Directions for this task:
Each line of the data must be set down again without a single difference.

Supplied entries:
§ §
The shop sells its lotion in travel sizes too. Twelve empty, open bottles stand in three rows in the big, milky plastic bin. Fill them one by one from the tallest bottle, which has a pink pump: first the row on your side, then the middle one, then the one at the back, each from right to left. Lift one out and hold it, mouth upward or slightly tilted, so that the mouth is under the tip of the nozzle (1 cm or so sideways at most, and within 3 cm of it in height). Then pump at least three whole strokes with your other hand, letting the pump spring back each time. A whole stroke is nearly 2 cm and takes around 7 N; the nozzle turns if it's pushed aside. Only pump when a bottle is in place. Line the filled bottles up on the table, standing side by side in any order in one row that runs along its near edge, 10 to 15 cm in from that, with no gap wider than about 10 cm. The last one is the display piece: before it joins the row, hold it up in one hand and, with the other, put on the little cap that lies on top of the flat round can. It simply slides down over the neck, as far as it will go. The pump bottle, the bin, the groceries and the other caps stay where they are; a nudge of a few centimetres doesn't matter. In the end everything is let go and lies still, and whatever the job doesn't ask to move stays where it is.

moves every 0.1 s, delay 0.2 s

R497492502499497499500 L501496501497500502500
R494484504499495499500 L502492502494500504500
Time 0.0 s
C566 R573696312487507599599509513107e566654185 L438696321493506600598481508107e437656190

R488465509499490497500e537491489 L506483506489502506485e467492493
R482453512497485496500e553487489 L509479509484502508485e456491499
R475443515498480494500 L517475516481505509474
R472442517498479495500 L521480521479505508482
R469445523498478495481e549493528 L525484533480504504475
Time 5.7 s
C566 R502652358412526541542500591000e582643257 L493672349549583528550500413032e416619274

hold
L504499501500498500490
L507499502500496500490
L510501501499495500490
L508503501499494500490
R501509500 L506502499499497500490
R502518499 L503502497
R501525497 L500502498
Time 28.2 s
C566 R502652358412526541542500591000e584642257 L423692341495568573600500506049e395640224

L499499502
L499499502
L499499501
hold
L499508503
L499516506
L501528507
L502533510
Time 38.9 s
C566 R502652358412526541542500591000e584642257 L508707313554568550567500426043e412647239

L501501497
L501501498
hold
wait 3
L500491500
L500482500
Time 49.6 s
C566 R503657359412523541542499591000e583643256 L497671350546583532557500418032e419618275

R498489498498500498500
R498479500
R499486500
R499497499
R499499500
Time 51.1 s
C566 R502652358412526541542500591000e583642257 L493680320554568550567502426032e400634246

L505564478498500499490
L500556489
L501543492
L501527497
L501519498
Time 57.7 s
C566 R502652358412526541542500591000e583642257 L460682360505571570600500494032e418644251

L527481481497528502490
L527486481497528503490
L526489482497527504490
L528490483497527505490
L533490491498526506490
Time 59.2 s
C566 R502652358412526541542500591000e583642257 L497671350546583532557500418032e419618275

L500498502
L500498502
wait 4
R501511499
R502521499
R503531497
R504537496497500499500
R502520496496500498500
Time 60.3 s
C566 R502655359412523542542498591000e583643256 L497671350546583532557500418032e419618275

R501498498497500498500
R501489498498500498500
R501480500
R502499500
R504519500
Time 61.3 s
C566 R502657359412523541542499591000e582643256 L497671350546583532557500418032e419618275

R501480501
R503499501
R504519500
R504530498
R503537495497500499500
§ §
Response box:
The shop sells its lotion in travel sizes too. Twelve empty, open bottles stand in three rows in the big, milky plastic bin. Fill them one by one from the tallest bottle, which has a pink pump: first the row on your side, then the middle one, then the one at the back, each from right to left. Lift one out and hold it, mouth upward or slightly tilted, so that the mouth is under the tip of the nozzle (1 cm or so sideways at most, and within 3 cm of it in height). Then pump at least three whole strokes with your other hand, letting the pump spring back each time. A whole stroke is nearly 2 cm and takes around 7 N; the nozzle turns if it's pushed aside. Only pump when a bottle is in place. Line the filled bottles up on the table, standing side by side in any order in one row that runs along its near edge, 10 to 15 cm in from that, with no gap wider than about 10 cm. The last one is the display piece: before it joins the row, hold it up in one hand and, with the other, put on the little cap that lies on top of the flat round can. It simply slides down over the neck, as far as it will go. The pump bottle, the bin, the groceries and the other caps stay where they are; a nudge of a few centimetres doesn't matter. In the end everything is let go and lies still, and whatever the job doesn't ask to move stays where it is.

moves every 0.1 s, delay 0.2 s

R497492502499497499500 L501496501497500502500
R494484504499495499500 L502492502494500504500
Time 0.0 s
C566 R573696312487507599599509513107e566654185 L438696321493506600598481508107e437656190

R488465509499490497500e537491489 L506483506489502506485e467492493
R482453512497485496500e553487489 L509479509484502508485e456491499
R475443515498480494500 L517475516481505509474
R472442517498479495500 L521480521479505508482
R469445523498478495481e549493528 L525484533480504504475
Time 5.7 s
C566 R502652358412526541542500591000e582643257 L493672349549583528550500413032e416619274

hold
L504499501500498500490
L507499502500496500490
L510501501499495500490
L508503501499494500490
R501509500 L506502499499497500490
R502518499 L503502497
R501525497 L500502498
Time 28.2 s
C566 R502652358412526541542500591000e584642257 L423692341495568573600500506049e395640224

L499499502
L499499502
L499499501
hold
L499508503
L499516506
L501528507
L502533510
Time 38.9 s
C566 R502652358412526541542500591000e584642257 L508707313554568550567500426043e412647239

L501501497
L501501498
hold
wait 3
L500491500
L500482500
Time 49.6 s
C566 R503657359412523541542499591000e583643256 L497671350546583532557500418032e419618275

R498489498498500498500
R498479500
R499486500
R499497499
R499499500
Time 51.1 s
C566 R502652358412526541542500591000e583642257 L493680320554568550567502426032e400634246

L505564478498500499490
L500556489
L501543492
L501527497
L501519498
Time 57.7 s
C566 R502652358412526541542500591000e583642257 L460682360505571570600500494032e418644251

L527481481497528502490
L527486481497528503490
L526489482497527504490
L528490483497527505490
L533490491498526506490
Time 59.2 s
C566 R502652358412526541542500591000e583642257 L497671350546583532557500418032e419618275

L500498502
L500498502
wait 4
R501511499
R502521499
R503531497
R504537496497500499500
R502520496496500498500
Time 60.3 s
C566 R502655359412523542542498591000e583643256 L497671350546583532557500418032e419618275

R501498498497500498500
R501489498498500498500
R501480500
R502499500
R504519500
Time 61.3 s
C566 R502657359412523541542499591000e582643256 L497671350546583532557500418032e419618275

R501480501
R503499501
R504519500
R504530498
R503537495497500499500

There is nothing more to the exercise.